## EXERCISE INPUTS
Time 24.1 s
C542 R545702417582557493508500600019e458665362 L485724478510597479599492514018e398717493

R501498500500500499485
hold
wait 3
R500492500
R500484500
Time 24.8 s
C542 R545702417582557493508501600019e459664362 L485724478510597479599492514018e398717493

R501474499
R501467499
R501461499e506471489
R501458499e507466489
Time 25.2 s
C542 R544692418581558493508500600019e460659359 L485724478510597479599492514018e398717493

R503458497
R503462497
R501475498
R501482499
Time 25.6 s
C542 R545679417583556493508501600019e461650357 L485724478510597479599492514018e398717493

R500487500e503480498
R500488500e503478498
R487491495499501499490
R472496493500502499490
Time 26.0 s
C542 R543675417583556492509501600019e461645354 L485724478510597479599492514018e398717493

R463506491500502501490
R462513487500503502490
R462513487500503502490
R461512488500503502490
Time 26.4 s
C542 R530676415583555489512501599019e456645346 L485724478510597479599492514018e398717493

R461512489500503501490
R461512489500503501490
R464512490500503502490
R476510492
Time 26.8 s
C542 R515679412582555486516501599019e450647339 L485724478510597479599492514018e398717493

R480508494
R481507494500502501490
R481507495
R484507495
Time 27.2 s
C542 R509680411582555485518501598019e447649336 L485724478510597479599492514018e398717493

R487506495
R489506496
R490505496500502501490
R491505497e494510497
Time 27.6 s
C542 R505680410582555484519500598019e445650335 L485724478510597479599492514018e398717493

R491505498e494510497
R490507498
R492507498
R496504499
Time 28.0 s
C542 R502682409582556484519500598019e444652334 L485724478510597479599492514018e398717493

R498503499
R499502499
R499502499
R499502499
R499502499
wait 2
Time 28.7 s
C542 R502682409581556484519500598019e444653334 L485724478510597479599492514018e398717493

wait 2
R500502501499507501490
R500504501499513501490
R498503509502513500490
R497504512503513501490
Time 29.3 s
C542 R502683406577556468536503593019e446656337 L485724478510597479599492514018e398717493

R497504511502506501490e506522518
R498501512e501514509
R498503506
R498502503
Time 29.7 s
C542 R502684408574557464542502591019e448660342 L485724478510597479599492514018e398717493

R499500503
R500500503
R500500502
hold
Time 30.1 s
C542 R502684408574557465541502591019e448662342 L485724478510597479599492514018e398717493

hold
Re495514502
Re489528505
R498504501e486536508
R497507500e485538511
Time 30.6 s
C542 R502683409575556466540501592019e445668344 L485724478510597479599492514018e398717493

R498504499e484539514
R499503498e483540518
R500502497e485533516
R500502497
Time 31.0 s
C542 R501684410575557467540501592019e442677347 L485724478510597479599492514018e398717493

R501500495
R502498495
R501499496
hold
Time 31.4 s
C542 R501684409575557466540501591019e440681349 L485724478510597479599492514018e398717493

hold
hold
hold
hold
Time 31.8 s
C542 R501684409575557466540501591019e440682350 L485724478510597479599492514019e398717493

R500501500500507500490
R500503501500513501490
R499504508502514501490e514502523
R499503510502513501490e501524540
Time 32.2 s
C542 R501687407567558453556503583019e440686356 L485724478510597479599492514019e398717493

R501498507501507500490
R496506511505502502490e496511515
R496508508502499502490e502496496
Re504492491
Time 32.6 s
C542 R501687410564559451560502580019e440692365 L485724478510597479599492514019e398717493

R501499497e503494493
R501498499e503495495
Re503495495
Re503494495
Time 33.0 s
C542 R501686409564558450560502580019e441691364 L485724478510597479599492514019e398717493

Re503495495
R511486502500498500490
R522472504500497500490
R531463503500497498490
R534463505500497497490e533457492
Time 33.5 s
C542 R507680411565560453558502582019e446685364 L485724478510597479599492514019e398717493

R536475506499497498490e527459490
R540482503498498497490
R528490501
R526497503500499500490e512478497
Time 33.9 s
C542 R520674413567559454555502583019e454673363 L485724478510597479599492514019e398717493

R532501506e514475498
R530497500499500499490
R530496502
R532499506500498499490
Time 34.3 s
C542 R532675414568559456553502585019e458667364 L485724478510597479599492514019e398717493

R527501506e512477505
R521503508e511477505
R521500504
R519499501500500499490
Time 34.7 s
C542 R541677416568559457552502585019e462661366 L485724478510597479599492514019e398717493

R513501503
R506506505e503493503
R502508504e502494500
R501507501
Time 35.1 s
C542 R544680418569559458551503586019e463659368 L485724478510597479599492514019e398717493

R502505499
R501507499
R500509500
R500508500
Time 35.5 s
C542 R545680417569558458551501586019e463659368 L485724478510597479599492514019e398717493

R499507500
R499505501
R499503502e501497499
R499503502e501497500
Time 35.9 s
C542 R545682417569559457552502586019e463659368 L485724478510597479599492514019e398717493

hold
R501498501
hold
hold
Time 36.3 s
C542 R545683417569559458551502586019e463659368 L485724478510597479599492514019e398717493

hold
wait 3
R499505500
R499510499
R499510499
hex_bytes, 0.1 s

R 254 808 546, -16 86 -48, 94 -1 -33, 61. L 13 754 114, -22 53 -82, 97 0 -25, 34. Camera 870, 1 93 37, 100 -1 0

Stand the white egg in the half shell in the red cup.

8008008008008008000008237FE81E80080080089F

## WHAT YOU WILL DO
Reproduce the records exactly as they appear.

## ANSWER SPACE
Time 24.1 s
C542 R545702417582557493508500600019e458665362 L485724478510597479599492514018e398717493

R501498500500500499485
hold
wait 3
R500492500
R500484500
Time 24.8 s
C542 R545702417582557493508501600019e459664362 L485724478510597479599492514018e398717493

R501474499
R501467499
R501461499e506471489
R501458499e507466489
Time 25.2 s
C542 R544692418581558493508500600019e460659359 L485724478510597479599492514018e398717493

R503458497
R503462497
R501475498
R501482499
Time 25.6 s
C542 R545679417583556493508501600019e461650357 L485724478510597479599492514018e398717493

R500487500e503480498
R500488500e503478498
R487491495499501499490
R472496493500502499490
Time 26.0 s
C542 R543675417583556492509501600019e461645354 L485724478510597479599492514018e398717493

R463506491500502501490
R462513487500503502490
R462513487500503502490
R461512488500503502490
Time 26.4 s
C542 R530676415583555489512501599019e456645346 L485724478510597479599492514018e398717493

R461512489500503501490
R461512489500503501490
R464512490500503502490
R476510492
Time 26.8 s
C542 R515679412582555486516501599019e450647339 L485724478510597479599492514018e398717493

R480508494
R481507494500502501490
R481507495
R484507495
Time 27.2 s
C542 R509680411582555485518501598019e447649336 L485724478510597479599492514018e398717493

R487506495
R489506496
R490505496500502501490
R491505497e494510497
Time 27.6 s
C542 R505680410582555484519500598019e445650335 L485724478510597479599492514018e398717493

R491505498e494510497
R490507498
R492507498
R496504499
Time 28.0 s
C542 R502682409582556484519500598019e444652334 L485724478510597479599492514018e398717493

R498503499
R499502499
R499502499
R499502499
R499502499
wait 2
Time 28.7 s
C542 R502682409581556484519500598019e444653334 L485724478510597479599492514018e398717493

wait 2
R500502501499507501490
R500504501499513501490
R498503509502513500490
R497504512503513501490
Time 29.3 s
C542 R502683406577556468536503593019e446656337 L485724478510597479599492514018e398717493

R497504511502506501490e506522518
R498501512e501514509
R498503506
R498502503
Time 29.7 s
C542 R502684408574557464542502591019e448660342 L485724478510597479599492514018e398717493

R499500503
R500500503
R500500502
hold
Time 30.1 s
C542 R502684408574557465541502591019e448662342 L485724478510597479599492514018e398717493

hold
Re495514502
Re489528505
R498504501e486536508
R497507500e485538511
Time 30.6 s
C542 R502683409575556466540501592019e445668344 L485724478510597479599492514018e398717493

R498504499e484539514
R499503498e483540518
R500502497e485533516
R500502497
Time 31.0 s
C542 R501684410575557467540501592019e442677347 L485724478510597479599492514018e398717493

R501500495
R502498495
R501499496
hold
Time 31.4 s
C542 R501684409575557466540501591019e440681349 L485724478510597479599492514018e398717493

hold
hold
hold
hold
Time 31.8 s
C542 R501684409575557466540501591019e440682350 L485724478510597479599492514019e398717493

R500501500500507500490
R500503501500513501490
R499504508502514501490e514502523
R499503510502513501490e501524540
Time 32.2 s
C542 R501687407567558453556503583019e440686356 L485724478510597479599492514019e398717493

R501498507501507500490
R496506511505502502490e496511515
R496508508502499502490e502496496
Re504492491
Time 32.6 s
C542 R501687410564559451560502580019e440692365 L485724478510597479599492514019e398717493

R501499497e503494493
R501498499e503495495
Re503495495
Re503494495
Time 33.0 s
C542 R501686409564558450560502580019e441691364 L485724478510597479599492514019e398717493

Re503495495
R511486502500498500490
R522472504500497500490
R531463503500497498490
R534463505500497497490e533457492
Time 33.5 s
C542 R507680411565560453558502582019e446685364 L485724478510597479599492514019e398717493

R536475506499497498490e527459490
R540482503498498497490
R528490501
R526497503500499500490e512478497
Time 33.9 s
C542 R520674413567559454555502583019e454673363 L485724478510597479599492514019e398717493

R532501506e514475498
R530497500499500499490
R530496502
R532499506500498499490
Time 34.3 s
C542 R532675414568559456553502585019e458667364 L485724478510597479599492514019e398717493

R527501506e512477505
R521503508e511477505
R521500504
R519499501500500499490
Time 34.7 s
C542 R541677416568559457552502585019e462661366 L485724478510597479599492514019e398717493

R513501503
R506506505e503493503
R502508504e502494500
R501507501
Time 35.1 s
C542 R544680418569559458551503586019e463659368 L485724478510597479599492514019e398717493

R502505499
R501507499
R500509500
R500508500
Time 35.5 s
C542 R545680417569558458551501586019e463659368 L485724478510597479599492514019e398717493

R499507500
R499505501
R499503502e501497499
R499503502e501497500
Time 35.9 s
C542 R545682417569559457552502586019e463659368 L485724478510597479599492514019e398717493

hold
R501498501
hold
hold
Time 36.3 s
C542 R545683417569559458551502586019e463659368 L485724478510597479599492514019e398717493

hold
wait 3
R499505500
R499510499
R499510499
hex_bytes, 0.1 s

R 254 808 546, -16 86 -48, 94 -1 -33, 61. L 13 754 114, -22 53 -82, 97 0 -25, 34. Camera 870, 1 93 37, 100 -1 0

Stand the white egg in the half shell in the red cup.

8008008008008008000008237FE81E80080080089F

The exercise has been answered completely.